Oxygen reduction reaction (ORR) and oxygen evolution reaction (OER) are essential for the development of excellent bifunctional electrocatalysts, which are key functions in clean energy production. The emphasis of this study lies in the rapid design and investigation of 153 MN-graphene (Gra)/ MXene (MNO) electrocatalysts for ORR/OER catalytic activity using machine learning (ML) and density functional theory (DFT).

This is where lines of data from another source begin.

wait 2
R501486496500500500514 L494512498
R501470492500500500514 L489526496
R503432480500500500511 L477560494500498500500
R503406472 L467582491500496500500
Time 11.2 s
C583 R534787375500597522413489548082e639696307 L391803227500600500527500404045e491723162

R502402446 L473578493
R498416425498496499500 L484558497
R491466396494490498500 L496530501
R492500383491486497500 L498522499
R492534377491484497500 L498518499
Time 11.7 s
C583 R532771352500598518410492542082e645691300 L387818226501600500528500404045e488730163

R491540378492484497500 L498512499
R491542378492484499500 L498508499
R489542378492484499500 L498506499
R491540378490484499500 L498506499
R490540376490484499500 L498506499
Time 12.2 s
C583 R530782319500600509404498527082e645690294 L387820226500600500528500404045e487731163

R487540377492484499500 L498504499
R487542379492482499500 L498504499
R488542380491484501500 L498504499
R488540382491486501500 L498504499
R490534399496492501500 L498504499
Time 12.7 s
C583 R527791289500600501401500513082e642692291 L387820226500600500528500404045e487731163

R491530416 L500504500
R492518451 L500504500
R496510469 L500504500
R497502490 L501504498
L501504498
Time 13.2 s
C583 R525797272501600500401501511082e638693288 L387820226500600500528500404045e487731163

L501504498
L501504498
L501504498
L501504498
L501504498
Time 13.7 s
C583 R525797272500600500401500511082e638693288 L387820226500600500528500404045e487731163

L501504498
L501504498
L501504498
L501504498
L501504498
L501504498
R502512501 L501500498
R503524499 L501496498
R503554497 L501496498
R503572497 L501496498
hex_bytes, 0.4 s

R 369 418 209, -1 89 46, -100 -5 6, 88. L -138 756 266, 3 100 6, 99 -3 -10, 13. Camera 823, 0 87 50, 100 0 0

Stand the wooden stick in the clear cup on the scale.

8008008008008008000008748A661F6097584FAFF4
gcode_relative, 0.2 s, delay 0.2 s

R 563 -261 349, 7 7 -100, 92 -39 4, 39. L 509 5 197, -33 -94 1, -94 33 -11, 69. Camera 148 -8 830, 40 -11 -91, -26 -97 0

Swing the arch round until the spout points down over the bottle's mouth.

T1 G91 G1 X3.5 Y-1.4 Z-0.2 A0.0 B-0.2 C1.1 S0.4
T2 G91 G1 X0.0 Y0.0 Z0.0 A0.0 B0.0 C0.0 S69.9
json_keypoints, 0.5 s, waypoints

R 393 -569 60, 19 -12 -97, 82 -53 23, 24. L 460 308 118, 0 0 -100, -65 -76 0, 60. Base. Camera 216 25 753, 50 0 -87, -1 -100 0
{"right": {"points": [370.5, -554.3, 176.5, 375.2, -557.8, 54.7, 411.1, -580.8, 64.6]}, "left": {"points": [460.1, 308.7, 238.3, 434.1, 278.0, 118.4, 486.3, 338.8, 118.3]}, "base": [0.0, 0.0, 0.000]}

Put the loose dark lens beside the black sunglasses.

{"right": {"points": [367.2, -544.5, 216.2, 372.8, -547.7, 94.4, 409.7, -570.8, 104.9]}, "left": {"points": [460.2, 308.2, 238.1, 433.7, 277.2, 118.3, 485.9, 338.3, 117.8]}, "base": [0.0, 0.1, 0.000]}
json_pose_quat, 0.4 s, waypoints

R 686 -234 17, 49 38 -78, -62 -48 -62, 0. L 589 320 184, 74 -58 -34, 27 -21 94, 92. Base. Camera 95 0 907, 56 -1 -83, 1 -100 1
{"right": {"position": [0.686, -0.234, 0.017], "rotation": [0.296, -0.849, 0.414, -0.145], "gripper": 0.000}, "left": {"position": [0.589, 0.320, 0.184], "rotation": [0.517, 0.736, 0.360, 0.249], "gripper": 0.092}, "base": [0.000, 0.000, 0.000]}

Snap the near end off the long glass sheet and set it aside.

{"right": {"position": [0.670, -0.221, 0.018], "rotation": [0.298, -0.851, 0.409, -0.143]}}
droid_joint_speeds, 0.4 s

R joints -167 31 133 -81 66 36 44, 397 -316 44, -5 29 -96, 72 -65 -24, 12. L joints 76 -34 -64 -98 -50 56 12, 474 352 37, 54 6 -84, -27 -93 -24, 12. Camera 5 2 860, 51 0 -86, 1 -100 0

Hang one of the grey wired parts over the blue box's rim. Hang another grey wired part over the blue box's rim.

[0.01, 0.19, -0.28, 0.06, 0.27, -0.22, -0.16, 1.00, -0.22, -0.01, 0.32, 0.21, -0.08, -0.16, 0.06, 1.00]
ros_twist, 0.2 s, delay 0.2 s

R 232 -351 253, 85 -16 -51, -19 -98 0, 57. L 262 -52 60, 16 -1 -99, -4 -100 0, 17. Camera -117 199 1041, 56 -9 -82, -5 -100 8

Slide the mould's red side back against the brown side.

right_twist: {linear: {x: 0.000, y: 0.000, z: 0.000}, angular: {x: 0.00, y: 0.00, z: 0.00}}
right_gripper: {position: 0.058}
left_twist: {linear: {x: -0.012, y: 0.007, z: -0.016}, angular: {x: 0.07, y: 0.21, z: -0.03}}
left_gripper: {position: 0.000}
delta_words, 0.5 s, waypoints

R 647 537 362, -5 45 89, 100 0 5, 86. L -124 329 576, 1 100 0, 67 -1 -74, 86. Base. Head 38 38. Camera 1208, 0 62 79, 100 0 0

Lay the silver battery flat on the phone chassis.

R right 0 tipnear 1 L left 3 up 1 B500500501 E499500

The DFT results indicated that CoN-Gra/TiNO had both good ORR (0.37 V) and OER (0.30 V) overpotentials, while TiN-Gra/MNO and MN-Gra/CrNO had high overpotentials. Our research further indicated orbital spin polarization and d-band centers far from the Fermi energy level, affecting the adsorption energy of oxygen-containing intermediates and thus reducing the catalytic activity. The ML results showed that the gradient boosting regression (GBR) model successfully predicted the overpotentials of the monofunctional catalysts RhN-Gra/TiNO (ORR, 0.39 V) and RuN-Gra/WNO (OER, 0.45 V) as well as the overpotentials of the bifunctional catalyst RuN-Gra/WNO (ORR, 0.39 V; OER, 0.45 V). The symbolic regression (SR) algorithm was used to construct the overpotential descriptors without environmental variable features to accelerate the catalyst screening and shorten the trial-and-error costs from the source, providing a reliable theoretical basis for the experimental synthesis of MXene heterostructures.